The Congressional Black Caucus and the Financial Lobby: BFFs

Wednesday, June 19, 2013

The GOP"s clueless caucus


From left, Phil Bryant, Phil Gingrey, Steve King and E.W. Jackson are pictured in this composite image. | AP Photos

The party has found itself stymied by a handful of right-wing politicians. | AP Photos





They’ve waxed philosophic about “legitimate rape,” reflected on the economic role of “wetbacks” and denounced the actions of “brazen, self-described illegal aliens.” They’ve lamented that “mom got in the workplace” and called out the United States attorney general for casting “aspersions on my asparagus.”


Call them the clueless caucus of the Republican Party.







As much of the GOP strains to implement a post-2012 course correction, the party has found itself stymied over and over by what leaders describe as a tiny rump of ham-fisted pols with a knack for stumbling onto cable news. No matter what the party leadership is up to in a given month, there’s almost invariably a back-bencher in the House of Representatives or a C-list player out in the states who’s only too eager to take the wind out of a conservative comeback with some incendiary comment that seizes national attention.


(PHOTOS: 5 controversial Todd Akin quotes)


It all got started last fall when two Senate candidates – Missouri’s Todd Akin and Indiana’s Richard Mourdock – blew up their campaigns with offensive remarks about rape. But the trend of self-destructive, largely marginal Republicans seizing the spotlight has only continued in 2013.

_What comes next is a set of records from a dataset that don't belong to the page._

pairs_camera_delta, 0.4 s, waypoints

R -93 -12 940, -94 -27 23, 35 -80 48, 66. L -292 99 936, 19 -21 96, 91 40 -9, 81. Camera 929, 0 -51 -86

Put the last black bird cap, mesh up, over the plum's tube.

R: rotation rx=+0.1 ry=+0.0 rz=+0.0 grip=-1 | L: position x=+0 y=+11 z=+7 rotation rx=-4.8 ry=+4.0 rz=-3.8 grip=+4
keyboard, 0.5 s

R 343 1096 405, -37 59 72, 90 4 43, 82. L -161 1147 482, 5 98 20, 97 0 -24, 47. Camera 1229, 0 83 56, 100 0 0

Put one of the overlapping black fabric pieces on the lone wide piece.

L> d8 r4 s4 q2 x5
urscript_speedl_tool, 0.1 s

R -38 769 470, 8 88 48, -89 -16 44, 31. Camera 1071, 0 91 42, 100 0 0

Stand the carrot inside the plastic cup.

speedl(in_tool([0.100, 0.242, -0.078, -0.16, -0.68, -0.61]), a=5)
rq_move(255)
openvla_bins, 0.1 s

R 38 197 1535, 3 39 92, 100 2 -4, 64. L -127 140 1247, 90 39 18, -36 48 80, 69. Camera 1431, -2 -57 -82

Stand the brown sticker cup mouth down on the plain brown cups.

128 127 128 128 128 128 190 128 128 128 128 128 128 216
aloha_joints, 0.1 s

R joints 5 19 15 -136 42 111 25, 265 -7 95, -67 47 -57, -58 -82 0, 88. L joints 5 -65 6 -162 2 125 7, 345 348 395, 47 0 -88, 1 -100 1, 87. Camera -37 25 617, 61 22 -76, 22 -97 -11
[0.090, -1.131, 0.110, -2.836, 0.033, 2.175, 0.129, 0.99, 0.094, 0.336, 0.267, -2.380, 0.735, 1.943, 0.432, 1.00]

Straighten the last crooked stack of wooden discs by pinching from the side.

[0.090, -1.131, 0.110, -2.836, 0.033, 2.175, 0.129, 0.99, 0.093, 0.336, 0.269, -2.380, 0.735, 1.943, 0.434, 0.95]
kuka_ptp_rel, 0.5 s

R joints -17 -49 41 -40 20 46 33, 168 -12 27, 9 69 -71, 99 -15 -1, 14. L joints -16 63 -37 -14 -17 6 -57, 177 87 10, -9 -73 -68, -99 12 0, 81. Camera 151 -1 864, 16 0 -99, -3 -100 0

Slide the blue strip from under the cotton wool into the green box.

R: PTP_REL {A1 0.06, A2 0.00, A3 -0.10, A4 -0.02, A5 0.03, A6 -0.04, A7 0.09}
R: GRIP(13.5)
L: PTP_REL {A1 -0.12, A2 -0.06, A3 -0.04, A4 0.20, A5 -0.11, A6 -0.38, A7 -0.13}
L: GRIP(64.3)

In January, it was Georgia Rep. Phil Gingrey trying to explain how Akin was “partly right” about rape and pregnancy, after all. In March, it was Alaska Rep. Don Young referring to immigrant farm laborers as “wetbacks” on a radio show. The first week in June saw Mississippi Gov. Phil Bryant blaming the decline in American education on the advent of “both parents … working.”


(Also on POLITICO: ‘War on women’ returns)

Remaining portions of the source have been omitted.